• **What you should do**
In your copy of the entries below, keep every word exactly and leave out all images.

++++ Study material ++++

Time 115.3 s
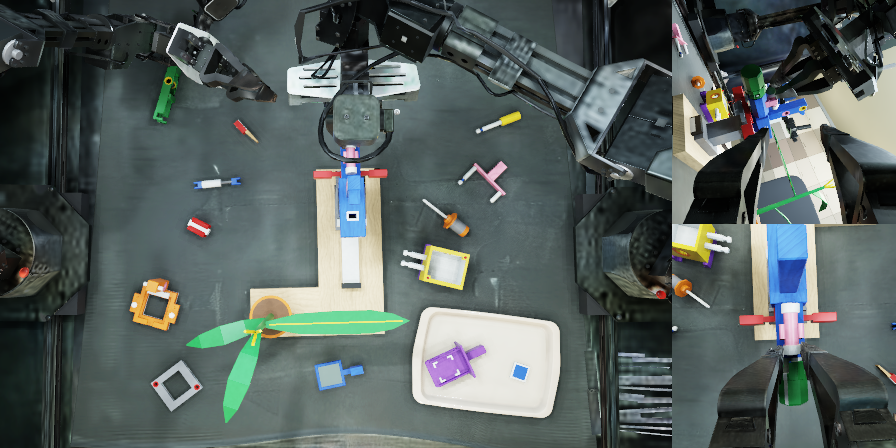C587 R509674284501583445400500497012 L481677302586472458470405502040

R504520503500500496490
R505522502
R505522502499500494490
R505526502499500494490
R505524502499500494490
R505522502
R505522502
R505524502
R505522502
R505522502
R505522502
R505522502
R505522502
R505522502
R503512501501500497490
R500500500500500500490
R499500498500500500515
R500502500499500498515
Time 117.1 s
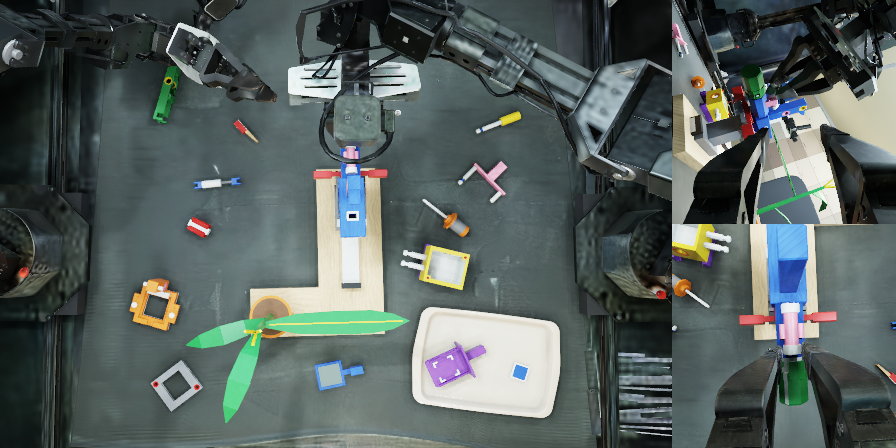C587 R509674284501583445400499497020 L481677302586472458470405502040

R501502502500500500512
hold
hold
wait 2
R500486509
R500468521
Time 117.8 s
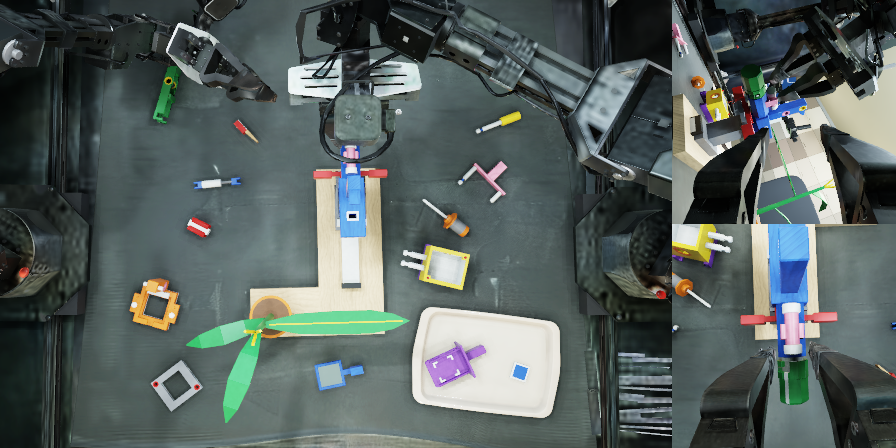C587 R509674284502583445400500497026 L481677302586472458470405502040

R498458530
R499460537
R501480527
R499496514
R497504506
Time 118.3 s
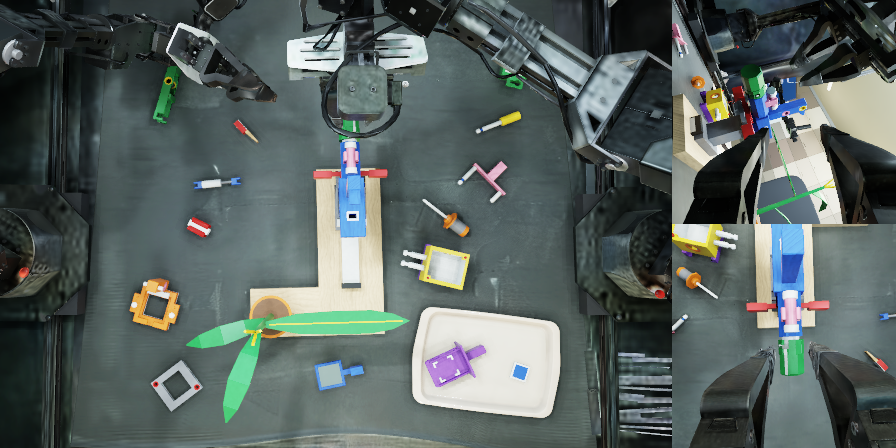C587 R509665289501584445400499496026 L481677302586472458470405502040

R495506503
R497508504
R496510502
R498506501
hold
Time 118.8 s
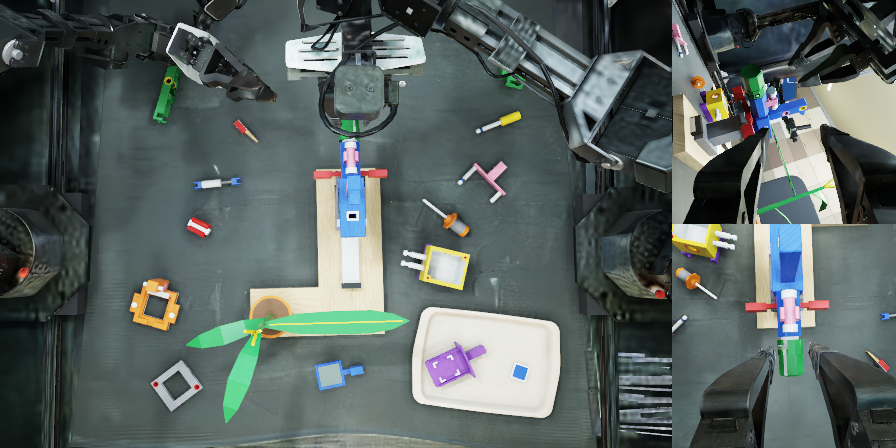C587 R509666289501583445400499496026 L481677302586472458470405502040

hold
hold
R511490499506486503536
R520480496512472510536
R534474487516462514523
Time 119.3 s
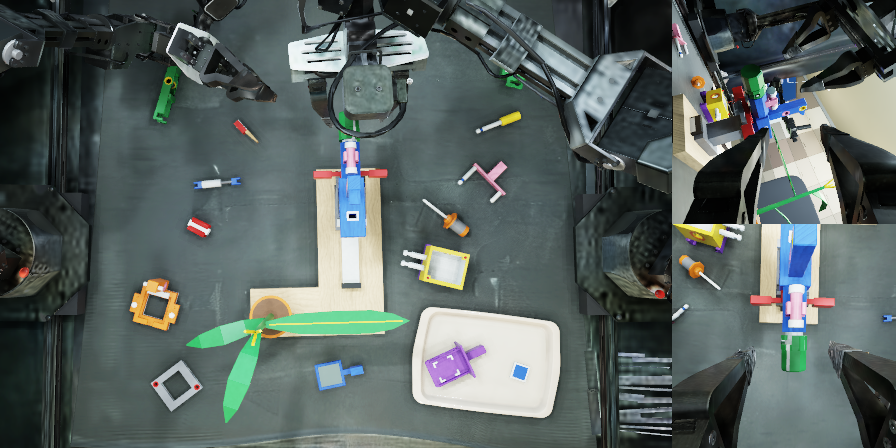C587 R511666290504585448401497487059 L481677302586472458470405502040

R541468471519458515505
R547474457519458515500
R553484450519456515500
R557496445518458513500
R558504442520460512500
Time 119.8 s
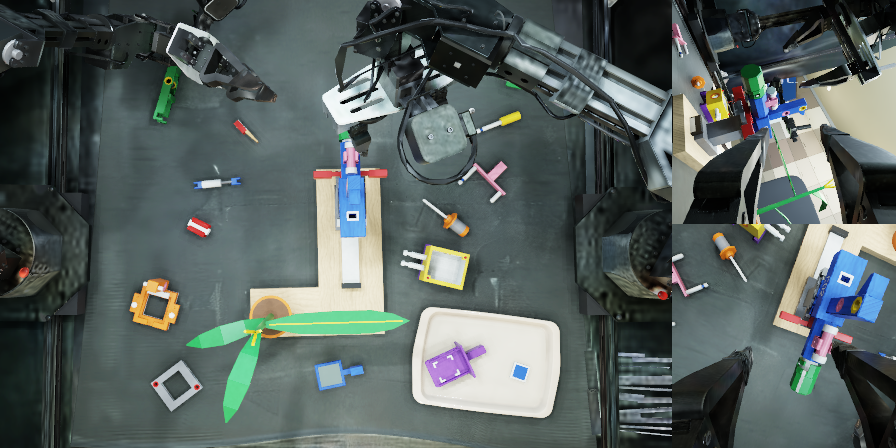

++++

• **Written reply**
Time 115.3 s
C587 R509674284501583445400500497012 L481677302586472458470405502040

R504520503500500496490
R505522502
R505522502499500494490
R505526502499500494490
R505524502499500494490
R505522502
R505522502
R505524502
R505522502
R505522502
R505522502
R505522502
R505522502
R505522502
R503512501501500497490
R500500500500500500490
R499500498500500500515
R500502500499500498515
Time 117.1 s
C587 R509674284501583445400499497020 L481677302586472458470405502040

R501502502500500500512
hold
hold
wait 2
R500486509
R500468521
Time 117.8 s
C587 R509674284502583445400500497026 L481677302586472458470405502040

R498458530
R499460537
R501480527
R499496514
R497504506
Time 118.3 s
C587 R509665289501584445400499496026 L481677302586472458470405502040

R495506503
R497508504
R496510502
R498506501
hold
Time 118.8 s
C587 R509666289501583445400499496026 L481677302586472458470405502040

hold
hold
R511490499506486503536
R520480496512472510536
R534474487516462514523
Time 119.3 s
C587 R511666290504585448401497487059 L481677302586472458470405502040

R541468471519458515505
R547474457519458515500
R553484450519456515500
R557496445518458513500
R558504442520460512500
Time 119.8 s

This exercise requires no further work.